About four out of every five people who have fundoplication will see a tremendous difference in their lifestyle that should last close to ten years. With many patients who have gone through the surgery the use of antacids or other acid reflux treating drugs is still necessary, but not suggested by the doctors. There have been no major complications of the surgery noted to this day, but every body does react differently to surgery so it is necessary to understand that it is possible to have complications as a result of the surgery. Consult a doctor to go through the right diagnosis before settling on fundoplication.

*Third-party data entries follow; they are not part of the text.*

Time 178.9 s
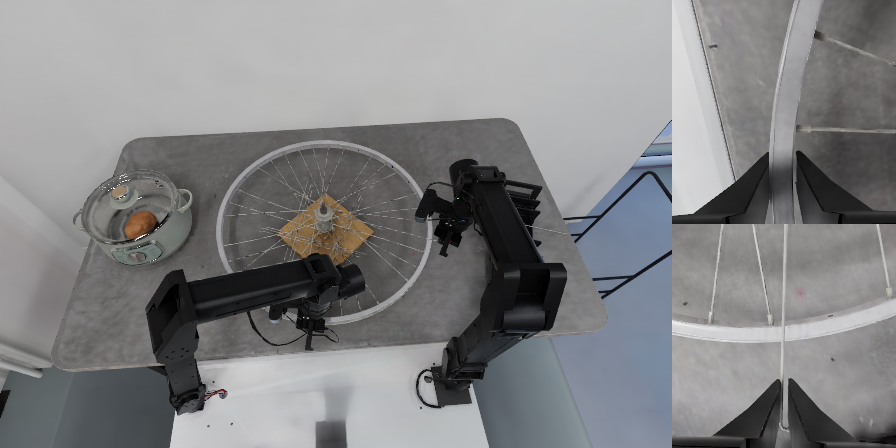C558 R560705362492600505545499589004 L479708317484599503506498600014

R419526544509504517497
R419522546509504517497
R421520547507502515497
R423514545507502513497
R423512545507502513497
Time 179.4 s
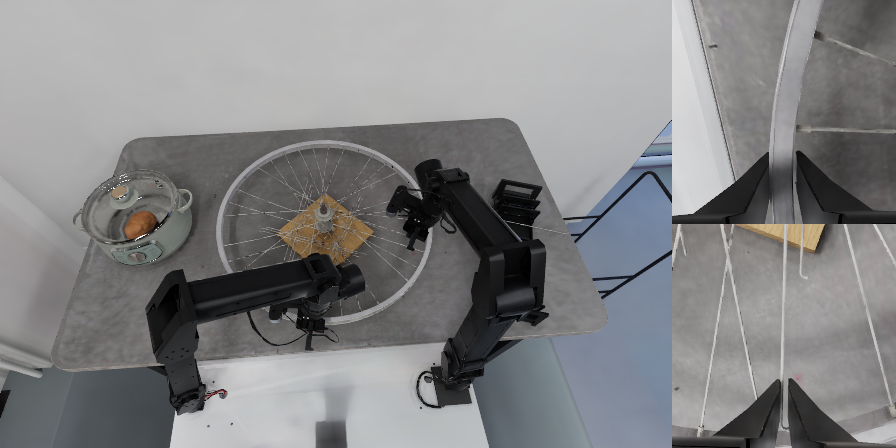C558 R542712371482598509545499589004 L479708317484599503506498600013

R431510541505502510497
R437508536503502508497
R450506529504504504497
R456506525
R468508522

Gastroesophageal reflux disease is most definitely not a matter to be discussed lightly, but it is hard to understand unless you know the particulars involved in the condition. Uncomplicated GERD has a few very uncomfortable and very understandable symptoms that happen to the inflicted person. By learning a little bit about uncomplicated gastroesophageal reflux disease you can spot the symptoms when they start on you and get medication to ease the discomfort as soon as possible.
Heartburn- Nerve fibers in the esophagus are stimulated by the acid refluxed in the system by GERD. Some feel heartburn right over or directly around the heart, hence the name, but others may feel it clear up to the neck. It is generally a sharp, burning, or pressured pain that causes many to suspect that they are having heart troubles instead of the symptoms of GERD. Most who suffer from the heartburn related to acid reflux will experience pain over an extended period of time and then have a break from the pain for a while, instead of having the pain everyday on a regular cycle.
Nausea- Almost every person suffering from gastroesophageal reflux disease will not suffer from nausea or vomiting, but it does occur in a small amount of cases. Most patients will suffer from nausea OR heartburn but most don’t suffer from both at the same time. This has not been confirmed or understood by doctors at this point, but it does seem to be a common fact.